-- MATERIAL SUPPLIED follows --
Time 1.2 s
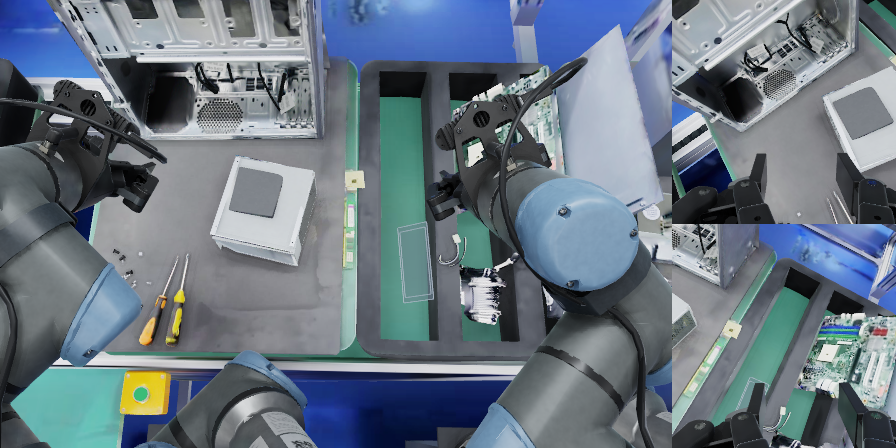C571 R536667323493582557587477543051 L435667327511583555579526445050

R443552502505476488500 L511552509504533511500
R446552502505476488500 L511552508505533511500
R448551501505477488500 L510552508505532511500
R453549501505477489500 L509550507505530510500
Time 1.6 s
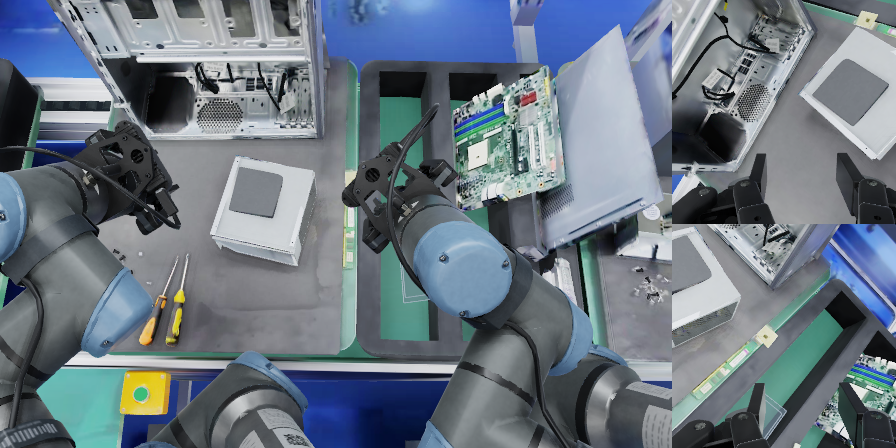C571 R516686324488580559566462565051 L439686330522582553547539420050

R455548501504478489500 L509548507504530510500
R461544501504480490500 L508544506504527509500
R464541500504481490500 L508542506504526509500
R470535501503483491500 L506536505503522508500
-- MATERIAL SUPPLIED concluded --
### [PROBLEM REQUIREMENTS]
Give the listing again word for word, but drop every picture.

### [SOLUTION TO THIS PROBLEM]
Time 1.2 s
C571 R536667323493582557587477543051 L435667327511583555579526445050

R443552502505476488500 L511552509504533511500
R446552502505476488500 L511552508505533511500
R448551501505477488500 L510552508505532511500
R453549501505477489500 L509550507505530510500
Time 1.6 s
C571 R516686324488580559566462565051 L439686330522582553547539420050

R455548501504478489500 L509548507504530510500
R461544501504480490500 L508544506504527509500
R464541500504481490500 L508542506504526509500
R470535501503483491500 L506536505503522508500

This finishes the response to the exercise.